All my life I’d had long hair. While the rest of me didn’t look distinctively Iranian, I had the long, thick, wavy hair Persian girls are known for. Little did I know while I had a full head of it, that my hair was an integral part of me, as superficial as that sounds, but it was. I played with it in certain ways depending on whether I was angry, sad or embarrassed and I flipped it back and forth with pride while flirting or attempting to draw attention to myself.
A few weeks after I was diagnosed with breast cancer, my nurse Tammy talked to me about the eight rounds of chemo that I was set to receive before surgery. I saw a look of trepidation cross her face as she started to talk about me losing my hair as if I somehow didn’t know. I was surprised. I mean I thought everyone knew that during chemo your hair falls out. This was not news to me. I’d seen all the movies and commercials with people undergoing cancer treatment who had gone bald. Not just any bald but that very particular look of baldness I like to call Coif Chemo. Bald with a bloated, doughy face.
It never occurred to me, however, not in a million years, that I would be losing my hair during chemo. That I would be one of those people sporting Coif Chemo. That not only would I lose the hair on my head, but my eyebrows, my eyelashes and every tiny last hair on every part of my body. This was news to me.
I later found out that Tammy’s look of trepidation came from the fact that some people, mostly women I suspect, had actually refused chemotherapy because they couldn’t deal with losing their hair. She was worried that I, with my long almost waist length hair, would be one of them. I wasn’t. Not because I was less vain or somehow stronger than those people but really only because a) I was still in complete shock about the very awry direction my life had taken literally overnight and b) I really had no idea how much meaning hair had for me as a woman until I had none.

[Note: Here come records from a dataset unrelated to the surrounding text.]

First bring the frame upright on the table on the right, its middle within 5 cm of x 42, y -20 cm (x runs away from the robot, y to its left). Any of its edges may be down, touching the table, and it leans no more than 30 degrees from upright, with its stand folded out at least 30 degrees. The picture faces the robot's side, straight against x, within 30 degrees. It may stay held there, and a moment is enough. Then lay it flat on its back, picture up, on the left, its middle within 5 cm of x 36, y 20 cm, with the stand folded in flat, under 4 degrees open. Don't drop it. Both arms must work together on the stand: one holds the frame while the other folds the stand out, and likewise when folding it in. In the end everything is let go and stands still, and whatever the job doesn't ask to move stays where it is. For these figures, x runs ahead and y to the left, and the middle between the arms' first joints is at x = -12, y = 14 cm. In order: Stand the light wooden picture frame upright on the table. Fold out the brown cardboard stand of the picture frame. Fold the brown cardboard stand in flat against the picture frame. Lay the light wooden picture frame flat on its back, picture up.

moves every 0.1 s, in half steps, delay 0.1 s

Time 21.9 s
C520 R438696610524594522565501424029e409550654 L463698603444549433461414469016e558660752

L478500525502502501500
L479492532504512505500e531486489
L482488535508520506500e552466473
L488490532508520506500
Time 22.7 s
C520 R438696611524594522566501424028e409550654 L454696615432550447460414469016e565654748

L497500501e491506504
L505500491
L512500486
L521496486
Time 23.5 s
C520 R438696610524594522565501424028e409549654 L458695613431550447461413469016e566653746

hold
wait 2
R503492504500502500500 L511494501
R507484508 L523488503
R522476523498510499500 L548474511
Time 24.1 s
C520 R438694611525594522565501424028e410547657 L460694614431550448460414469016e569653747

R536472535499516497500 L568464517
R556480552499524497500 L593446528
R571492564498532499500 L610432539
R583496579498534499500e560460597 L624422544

I mean, I was a lawyer for God’s sake, I was a woman of substance and hair was incidental to my feelings of self-worth. Had I been more in touch with my feelings and less in denial, Tammy’s trepidation may have actually been justified.
Of course intellectually I knew I would lose my hair. But on the ground, in my body, in my heart, when, after my second chemo, in the shower just as Tammy had predicted, I ran my hands through my hair and big, thick clumps washed right out with the shampoo, I was totally shocked. I felt completely, utterly devastated. Suddenly my hair was me. Little parts of me, my memories, my feelings, my spirit, my quirks and habits, running down my body and clogging the drain. My life with my hair flashed before me; as if it was a relative or a trusted friend I was losing.
Moments with my hair, sitting at this café or dancing at that party or on this date. How I had done it for this wedding or that event and how it looked in this or that picture. For some reason that I still cannot truly explain, my hair defined me the minute I began to lose it.
I suddenly remembered a documentary I had seen about how French civilians, after the Allied victory in the Second World War, shaved the heads of French women who had been with Nazi soldiers. Their bald heads were a symbol of their shame and treason but also a way of suspending their womanhood in punishment for having spent their womanliness on the enemy. A hairless woman was, it seemed, somehow less of a woman.
I now have a new relationship with my hair, one in which my hair has all the leverage. While before it was here to serve me, now I am here to serve it. If it needs me to drink silicea, a strange white substance with the same texture as mashed up jellyfish twice a day at 60 bucks a bottle, yes ma’am, I drink it. If it demands that I hang upside down on the inversion machine at the gym and massage my scalp while subjected to the very polite stares of fellow gym goers, so be it. It’s not a healthy relationship by any means. It’s slightly obsessive and maybe just a tiny bit superficial, but according to Dr. Wayne Dyer, whatever you focus on grows, so grow baby grow.